Régis, dans son nouvel ouvrage, ne fait qu’ajouter un épilogue au précédent. Mais en quelques pages (16), il dresse avec un art consommé la description de l’affaire et de ses protagonistes : Paula Broadwell, jeune femme de trente-neuf ans, diplômée de West Point, ancien officier de renseignement, amante de David Petraeus, jalouse de Jill Kelley, trente-sept ans, reine des mondanités de la ville de Tampa et amie de Holly, épouse du général ; enfin Frédéric Humphries, agent célèbre du FBI(2), qui intervient à la demande de Jill, parce qu’il est amoureux d’elle, afin de découvrir l’origine des courriels étranges qu’elle reçoit…
De la démonstration de Le Sommier, il ressort que les cyber-enquêteurs(3) alertés par Fred furent vite persuadés que ce qu’ils « avaient pris pour une menace sur la sécurité nationale se révélait être une affaire à mi-chemin entre SAS de Gérard de Villiers et la série Desperate Housewives »(4). Les rebondissements en sont ridicules comme, par exemple, lorsque les fins limiers découvrent dans les messages de Fred à Jill une photo de leur collègue « torse nu » : ils s’en inquiètent au point d’entamer une enquête interne. La liaison entre le général et son biographe, entamée en novembre 2011 et terminée en juillet 2012, n’était de toute façon « qu’une histoire entre adultes consentants »(5). De plus, si l’armée américaine réprime l’adultère, rien dans le statut de la CIA ne l’interdit. En l’état, on ne pouvait reprocher à David qu’une certaine imprudence. À la fin de l’été 2012, le FBI semble donc ne pas vouloir insister. Mais c’était sans compter avec Fred Humphries ! Ce dernier, ulcéré de voir l’affaire se retourner contre lui, croit en outre que, pour des raisons politiques, on veut étouffer un scandale. Il fait donc intervenir ses relations, tant et si bien qu’on alerte le chef de la majorité à la chambre des Représentants, Eric Cantor.

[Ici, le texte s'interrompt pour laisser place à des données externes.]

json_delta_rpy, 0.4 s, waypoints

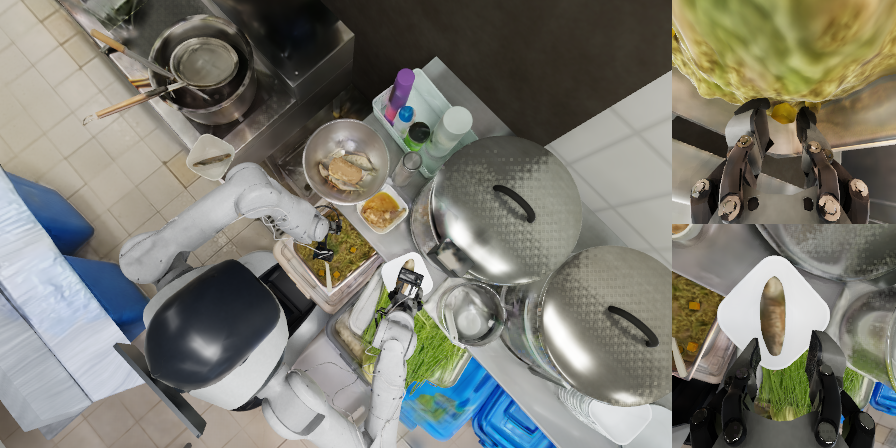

Celui-ci informe le directeur du FBI, Robert Mueller, qui rend compte sur-le-champ au directeur du renseignement national, James Clapper, qui coiffe la CIA. Ayant reçu le conseil de démissionner, le général obtempère. Le président Obama, après un temps d’hésitation, accepte la démission.
Ainsi pour une affaire secondaire ressortant du domaine privé, un personnage de la qualité de David Petraeus semble écarté d’une course au pouvoir présidentiel qu’il aurait pu mener à bien dans quatre ans étant donné son immense prestige. L’Amérique est-elle si riche en hommes d’État qu’elle puisse se séparer pour un motif aussi futile de l’un de ses meilleurs serviteurs ? On peut hélas en douter…
Régis Le Sommier se garde bien de poser la question. En journaliste consciencieux, il se contente de montrer qu’il n’y a pas eu de machination politique contre celui que ses soldats appelaient affectueusement « le roi David »(6). Raison de plus pour persuader le général Petraeus qu’il est de son devoir de revenir sur le devant de la scène ! S’il n’en est pas ainsi, une carrière politique soumise à de telles contraintes n’attirera plus que de dangereux ambitieux ou inconscients…
(1) David Petraeus, un beau jour dans la vallée du Tigre, Érick Bonnier éditions, octobre 2012. Recension parue dans la version électronique de la Revue Défense Nationale en novembre 2012.
(2) Il a déjoué presque seul, en décembre 2000, un attentat contre l’aéroport de Los Angeles.
(3) Policiers du FBI en charge de la cybercriminalité par recherches sur le net.
(4) L’affaire Petraeus…, p. 237.
(5) Ibidem, p. 238.
(6) Surnom à rapprocher de celui de « Roi Jean » donné en Indochine au général Jean de Lattre de Tassigny qui, lui aussi, était parvenu à redonner fierté et allant à un corps expéditionnaire désemparé.